| Combination of aperture and field of view |
Visual sketches of IFN; see common objects in a larger composition. |
| F2.8 primary |
Make it yourself. If you have a couple of mirrors under your belt, then this should not be out of reach. |
| Light throughput compared to refractor |
Equivalent unobstructed aperture is 5.5 inches (6 inches aperture / refractor throuhput of 95% * enhanced coating 96% primary * enhanced coating 96% secondary * 0.94 (aperture reduction due to 1/3 diagonal obstruction)) |
| Field curvature caused by short focal length |
Not an issue at 17 inches focal length. |
| Contrast |
The contrast appears exception under dark skies. |
| Central obstruction due to relatively large secondary mirror |
The central obstruction ratio between the diagonal and primary mirrors is about one-third (2.1 inch diagonal), which causes optical quality to drop by about 1/6 wavefront. |
| Coma corrector intrustion into the light path. |
The P2 corrector in my 13 inch f/3.0 intrudes 1/4 that of the diagonal's obstruction (1.5% of the overall light available). The 6 inch's intrusion is 1/2 that of the diagonal obstruction (or 7% of the overall light). This does not affect observations. For more on my thoughts, read this. |
| Vignetting caused by the coma corrector |
Another concern is vignetting caused by the P2's barrel. Slightly defocusing the star's image into a disc and moving it around the field, I tested for and found no vignetting caused by the bottom of the coma corrector. |
| Optical alignment |
Optical alignment proved no more challenging than my 13.2 inch f3.0 scope.
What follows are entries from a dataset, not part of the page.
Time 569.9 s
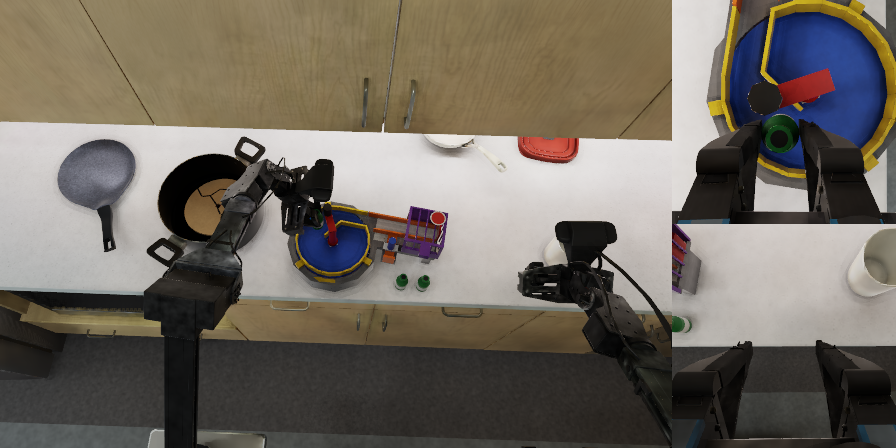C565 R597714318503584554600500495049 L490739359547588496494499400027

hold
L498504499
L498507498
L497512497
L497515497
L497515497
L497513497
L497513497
A good laser collimator and very accurately centered notebook ring on the primary proved sufficient. The alignment cannot sag or change at all (maximum deviation is a fraction of a mm) as the scope is moved from a horizontal to a vertical direction. |
| Focusing |
Requires an precision focuser able to position the eyepiece to better than 0.001 inches. |
| Exit pupil thoughts |
How to test for exit pupil without ruining dark adaption and causing the pupil to shrink? I test by slightly defocusing the star image so that it forms a disc. Since I can see the mirror's edge, I know that my eye's pupil is not truncating the mirror's aperture. I must place my eye exactly at the correct location centered and above the eyepiece using the rubber eyeguard. I also use the 17mm Ethos with its 3+ degree field of view at slightly higher power where my eye doesn't need to stay exactly centered. The 21mm Ethos eyepiece with this scope gives an exit pupil of 6.4mm. My eye opens to this size. But what would be the consequences if my exit pupil were smaller? If my eye opened only to 6mm then that's equivalent to stopping down the aperture to 5.6 inches, or a drop of about 10% illumination or about 0.1 magnitude. And keep in mind that both the object and the sky background are equally affected, leaving the ratio between the two or the contrast the same. I've not been able to observe this difference. Aperture is an important consideration seting the overall size and weight of the telescope. Field of view is equally important. Try considering field of view first. With this approach you determine the aperture based on the lowest power eyepiece in combination with your eye's pupil, giving the widest possible field of view. This makes the eye the limitation, not aperture, not field of view. That's as good as it gets. |